Johns Hopkins Medicine (JHM)
January 3, 2019
Almost everyone does it at some point — skip a dose of a medication, decide to not schedule a recommended follow-up appointment or ignore doctor’s orders to eat or exercise differently. Such nonadherence can seem harmless on an individual level, but costs the U.S. health care system billions of dollars a year. Now, Johns Hopkins researchers have shown how to best identify nonadherent patients, combining technology with the perceptions of health care providers.
The study, published online earlier this year and appearing in the December issue of Pediatric Nephrology, was conducted in a population of young people with chronic kidney disease, but likely holds lessons in how to track nonadherence more generally.
“We want to have better ways to figure out who is nonadherent so we can focus our efforts better on those patients who may require more assistance or specific resources to improve adherence,” says first author Cozumel Pruette, M.D., M.H.S., assistant professor of pediatrics at Johns Hopkins Children’s Center. “There are resources we can provide to boost adherence if we know who needs them.”
Between $68 billion and $150 billion of avoidable health care costs in the U.S. have been attributed to nonadherence, which is defined as any deviation from agreed upon recommendations from a health care provider. These rates can be especially high in children and young adults with chronic diseases who have to manage a complex regimen of medications. Poor adherence among youth with chronic kidney disease is one of the primary drivers for progression of the disease to end-stage renal disease.
Minimizing levels of nonadherence is a critical part of practicing high-value health care, something that Johns Hopkins and other large health care systems strive for. By improving patients’ adherence levels, avoidable long-term health care costs are lowered.
Today, there is no gold standard for identifying nonadherent patients, says Pruette. “At the bare minimum, it’s providers making an assessment of a patient during a clinic visit,” she says. A doctor or nurse may use lab values, imaging scans and patients’ reports during the clinic visit to make informed guesses about adherence.
New technologies have recently become available that give more objective measures of whether patients are following their medication regimen—electronic medical records connected to pharmacy data can tell doctors whether patients are refilling their prescriptions as often as they should be, and electronic pill boxes that record when they’re opened can give even more detailed day-by-day data.
In the new study, Pruette and her collaborators used five different measures of nonadherence in a population of 87 adolescents and young adults, ages 11 through 19, with chronic kidney disease or end-stage renal disease. All enrolled patients were seeing one of 17 participating medical providers at one of three academic medical centers. The measures of adherence were provider reports (in which a health care provider estimated a patient’s medication adherence after a clinic visit), patient reports and caregiver reports (both being eight-question surveys), electronic pill boxes (which record the date and time of every pill bottle open), and pharmacy refill data.
Health care providers and electronic pillboxes both classified 34.5 percent of patients as nonadherent, although they disagreed about which patients were nonadherent. Patient reports, caregiver reports and pharmacy refill data all classified between 50 and 61 percent of patients as nonadherent.

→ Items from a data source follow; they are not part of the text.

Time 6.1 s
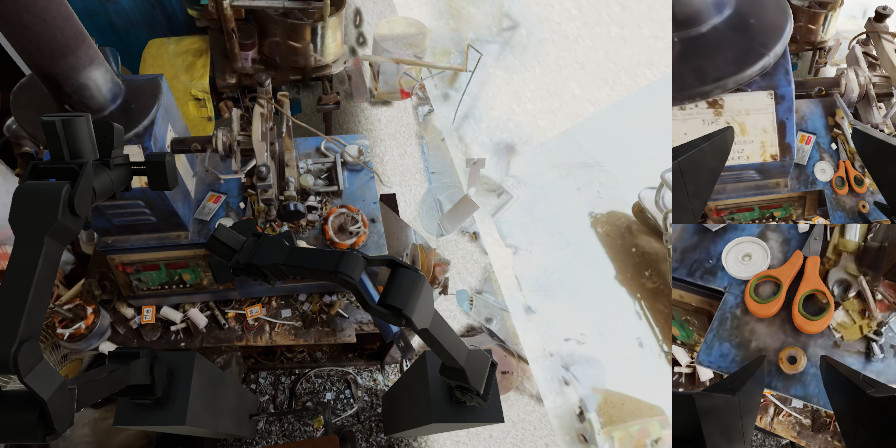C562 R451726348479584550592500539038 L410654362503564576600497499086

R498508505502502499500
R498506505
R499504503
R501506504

Combining provider reports and pharmacy refill data, the researchers showed, led to the most balanced sensitivity (0.90) and negative predictive power (.88).
“In general, providers are already doing assessments of patients’ adherence levels, and most clinical practices have the ability to access pharmacy refill data, so this is a very feasible thing to start doing in a clinical setting,” says Pruette.

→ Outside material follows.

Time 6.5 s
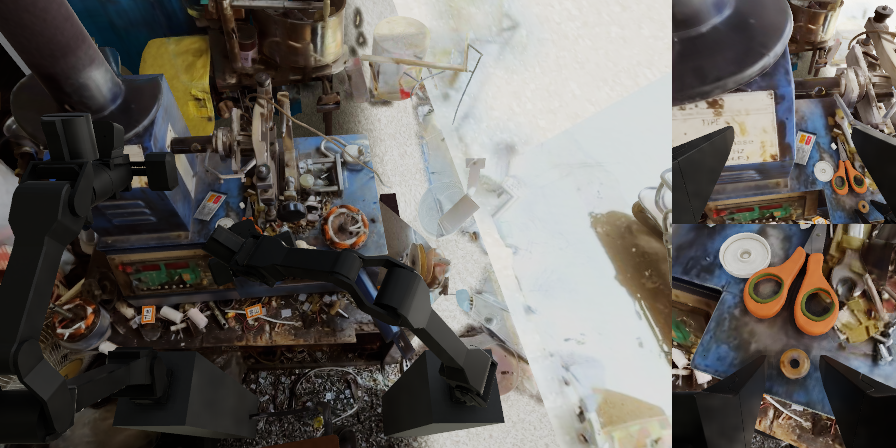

More research is needed to show whether the combination of provider assessment and pharmacy data is the best way to measure adherence levels in other patient populations.
“We can’t say what other specific populations our findings apply to, but it’s likely generalizable that some kind of multi-modal approach is really the most meaningful in identifying nonadherence and providing us with the greatest level of information to help patients improve their adherence,” says Pruette.

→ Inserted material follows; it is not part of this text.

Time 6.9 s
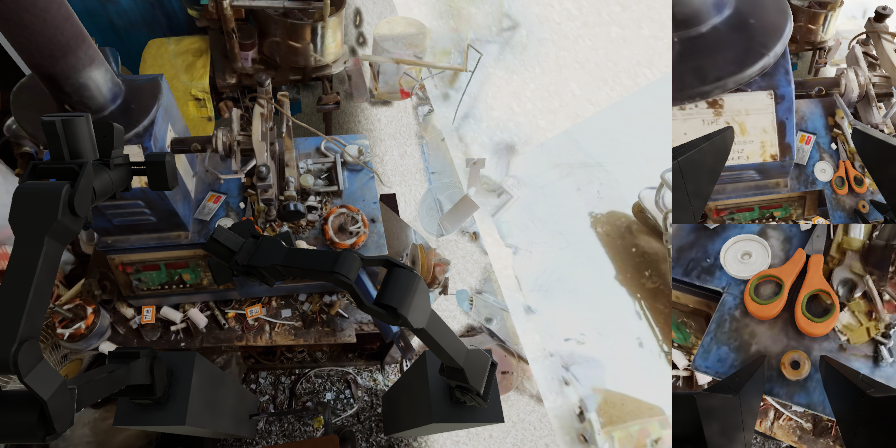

Other authors on the paper include Cyd Eaton, Tammy Brady, Barbara Fivush, Michelle Eakin and Kristin Riekert of the Johns Hopkins University School of Medicine; Shayna Coburn of the George Washington School of Medicine; Shamir Tuchman of Children’s National Health System; and Susan Mendley of the National Institutes of Health.
This work was supported by the National Institute of Diabetes and Digestive and Kidney Disease (R01DK092919).